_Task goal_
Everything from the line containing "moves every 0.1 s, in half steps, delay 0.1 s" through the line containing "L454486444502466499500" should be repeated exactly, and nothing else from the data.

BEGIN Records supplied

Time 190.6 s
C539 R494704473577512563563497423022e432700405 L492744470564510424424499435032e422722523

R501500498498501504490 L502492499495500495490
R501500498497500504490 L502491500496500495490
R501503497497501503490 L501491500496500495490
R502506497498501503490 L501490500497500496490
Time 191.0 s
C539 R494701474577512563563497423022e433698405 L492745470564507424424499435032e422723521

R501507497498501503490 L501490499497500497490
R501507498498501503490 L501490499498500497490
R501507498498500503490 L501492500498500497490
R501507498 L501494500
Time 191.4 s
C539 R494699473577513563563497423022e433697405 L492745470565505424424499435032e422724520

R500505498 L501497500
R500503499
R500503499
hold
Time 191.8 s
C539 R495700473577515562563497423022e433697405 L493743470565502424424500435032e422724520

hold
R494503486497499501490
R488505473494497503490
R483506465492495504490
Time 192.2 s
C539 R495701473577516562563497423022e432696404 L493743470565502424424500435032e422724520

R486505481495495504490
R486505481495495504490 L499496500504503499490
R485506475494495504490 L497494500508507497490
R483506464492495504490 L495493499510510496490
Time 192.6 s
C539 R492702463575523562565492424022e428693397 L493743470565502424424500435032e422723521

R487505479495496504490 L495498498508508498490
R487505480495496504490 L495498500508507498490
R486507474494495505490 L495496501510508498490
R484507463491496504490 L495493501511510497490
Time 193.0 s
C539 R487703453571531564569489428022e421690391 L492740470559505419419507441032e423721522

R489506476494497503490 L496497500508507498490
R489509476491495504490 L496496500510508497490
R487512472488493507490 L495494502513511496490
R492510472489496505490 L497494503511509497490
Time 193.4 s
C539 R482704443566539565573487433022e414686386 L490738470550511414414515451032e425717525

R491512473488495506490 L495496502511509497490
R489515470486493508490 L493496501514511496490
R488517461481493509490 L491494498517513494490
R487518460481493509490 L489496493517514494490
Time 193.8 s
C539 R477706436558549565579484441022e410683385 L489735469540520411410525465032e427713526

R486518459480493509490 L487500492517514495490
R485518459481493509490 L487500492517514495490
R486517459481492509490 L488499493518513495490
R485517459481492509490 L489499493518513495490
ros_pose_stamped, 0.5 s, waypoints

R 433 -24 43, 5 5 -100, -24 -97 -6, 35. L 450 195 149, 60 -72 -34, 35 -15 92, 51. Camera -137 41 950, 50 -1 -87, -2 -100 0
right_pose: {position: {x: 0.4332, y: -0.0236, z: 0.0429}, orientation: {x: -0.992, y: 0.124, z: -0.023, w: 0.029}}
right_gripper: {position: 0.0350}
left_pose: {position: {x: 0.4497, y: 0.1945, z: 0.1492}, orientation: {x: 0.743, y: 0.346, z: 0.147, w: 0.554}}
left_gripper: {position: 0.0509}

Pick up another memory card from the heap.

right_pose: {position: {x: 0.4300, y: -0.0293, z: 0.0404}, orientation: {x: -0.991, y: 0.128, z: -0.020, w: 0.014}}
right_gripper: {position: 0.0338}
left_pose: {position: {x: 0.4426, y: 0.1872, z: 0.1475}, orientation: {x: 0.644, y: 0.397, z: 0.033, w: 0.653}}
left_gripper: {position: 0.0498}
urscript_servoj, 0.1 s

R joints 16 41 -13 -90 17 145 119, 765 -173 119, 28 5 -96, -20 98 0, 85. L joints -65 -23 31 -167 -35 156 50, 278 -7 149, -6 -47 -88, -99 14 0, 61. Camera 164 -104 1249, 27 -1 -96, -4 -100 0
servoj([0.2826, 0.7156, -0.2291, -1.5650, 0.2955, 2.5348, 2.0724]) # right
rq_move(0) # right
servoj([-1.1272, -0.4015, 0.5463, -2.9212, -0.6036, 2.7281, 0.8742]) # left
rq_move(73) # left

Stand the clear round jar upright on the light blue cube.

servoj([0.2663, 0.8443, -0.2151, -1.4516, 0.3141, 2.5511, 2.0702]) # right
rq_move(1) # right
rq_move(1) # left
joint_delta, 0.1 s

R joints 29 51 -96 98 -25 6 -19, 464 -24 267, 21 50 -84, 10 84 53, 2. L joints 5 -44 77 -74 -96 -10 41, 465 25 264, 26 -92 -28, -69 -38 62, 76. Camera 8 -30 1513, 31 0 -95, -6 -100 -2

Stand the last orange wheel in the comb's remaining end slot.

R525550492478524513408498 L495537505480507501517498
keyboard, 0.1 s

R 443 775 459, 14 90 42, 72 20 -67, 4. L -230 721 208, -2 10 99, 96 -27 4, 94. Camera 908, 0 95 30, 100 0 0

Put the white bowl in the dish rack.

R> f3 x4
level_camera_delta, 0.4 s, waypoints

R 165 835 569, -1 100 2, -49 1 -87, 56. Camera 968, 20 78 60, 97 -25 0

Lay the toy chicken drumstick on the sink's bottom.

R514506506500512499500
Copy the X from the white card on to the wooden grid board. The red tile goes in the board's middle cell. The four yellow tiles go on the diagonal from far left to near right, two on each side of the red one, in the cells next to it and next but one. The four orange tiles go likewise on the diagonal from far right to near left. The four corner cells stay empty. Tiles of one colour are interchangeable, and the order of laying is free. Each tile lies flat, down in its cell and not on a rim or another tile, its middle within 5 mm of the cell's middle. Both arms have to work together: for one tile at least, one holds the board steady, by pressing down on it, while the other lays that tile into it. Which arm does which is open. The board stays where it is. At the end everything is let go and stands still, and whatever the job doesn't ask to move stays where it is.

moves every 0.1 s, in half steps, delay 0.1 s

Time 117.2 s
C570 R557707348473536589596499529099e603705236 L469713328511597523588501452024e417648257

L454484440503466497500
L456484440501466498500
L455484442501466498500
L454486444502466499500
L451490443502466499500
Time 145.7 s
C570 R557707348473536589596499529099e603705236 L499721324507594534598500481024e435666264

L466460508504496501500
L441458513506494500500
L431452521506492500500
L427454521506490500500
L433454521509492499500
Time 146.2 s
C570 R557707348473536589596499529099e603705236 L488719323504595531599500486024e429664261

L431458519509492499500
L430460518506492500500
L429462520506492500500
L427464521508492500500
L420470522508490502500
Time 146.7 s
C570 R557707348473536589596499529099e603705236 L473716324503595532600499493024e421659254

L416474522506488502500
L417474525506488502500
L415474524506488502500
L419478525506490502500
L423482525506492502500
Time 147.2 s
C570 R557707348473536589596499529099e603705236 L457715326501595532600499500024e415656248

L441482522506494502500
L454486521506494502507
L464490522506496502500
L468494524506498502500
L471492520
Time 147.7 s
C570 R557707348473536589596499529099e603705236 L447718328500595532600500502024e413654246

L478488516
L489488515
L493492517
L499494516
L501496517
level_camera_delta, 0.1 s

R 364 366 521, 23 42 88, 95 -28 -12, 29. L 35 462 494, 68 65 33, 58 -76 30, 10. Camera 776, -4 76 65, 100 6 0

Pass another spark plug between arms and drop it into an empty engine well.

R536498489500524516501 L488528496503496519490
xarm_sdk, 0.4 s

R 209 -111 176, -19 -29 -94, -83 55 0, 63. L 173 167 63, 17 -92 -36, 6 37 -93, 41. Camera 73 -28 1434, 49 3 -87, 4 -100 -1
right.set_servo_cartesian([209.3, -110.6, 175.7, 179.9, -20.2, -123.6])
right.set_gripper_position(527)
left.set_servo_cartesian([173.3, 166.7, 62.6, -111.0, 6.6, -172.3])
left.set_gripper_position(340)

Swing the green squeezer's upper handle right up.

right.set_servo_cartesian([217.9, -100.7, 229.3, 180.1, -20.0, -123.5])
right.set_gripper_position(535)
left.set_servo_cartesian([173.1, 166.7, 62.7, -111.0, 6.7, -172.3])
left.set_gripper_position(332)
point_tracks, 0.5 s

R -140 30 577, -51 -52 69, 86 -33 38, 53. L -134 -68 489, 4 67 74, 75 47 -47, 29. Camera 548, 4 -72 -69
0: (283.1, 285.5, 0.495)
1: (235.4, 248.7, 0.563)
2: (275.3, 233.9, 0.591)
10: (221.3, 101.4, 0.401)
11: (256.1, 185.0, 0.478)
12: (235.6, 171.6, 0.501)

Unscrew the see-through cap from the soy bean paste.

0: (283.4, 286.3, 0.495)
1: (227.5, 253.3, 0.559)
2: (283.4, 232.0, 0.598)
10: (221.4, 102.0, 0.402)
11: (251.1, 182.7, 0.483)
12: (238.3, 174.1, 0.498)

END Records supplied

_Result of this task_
moves every 0.1 s, in half steps, delay 0.1 s

Time 117.2 s
C570 R557707348473536589596499529099e603705236 L469713328511597523588501452024e417648257

L454484440503466497500
L456484440501466498500
L455484442501466498500
L454486444502466499500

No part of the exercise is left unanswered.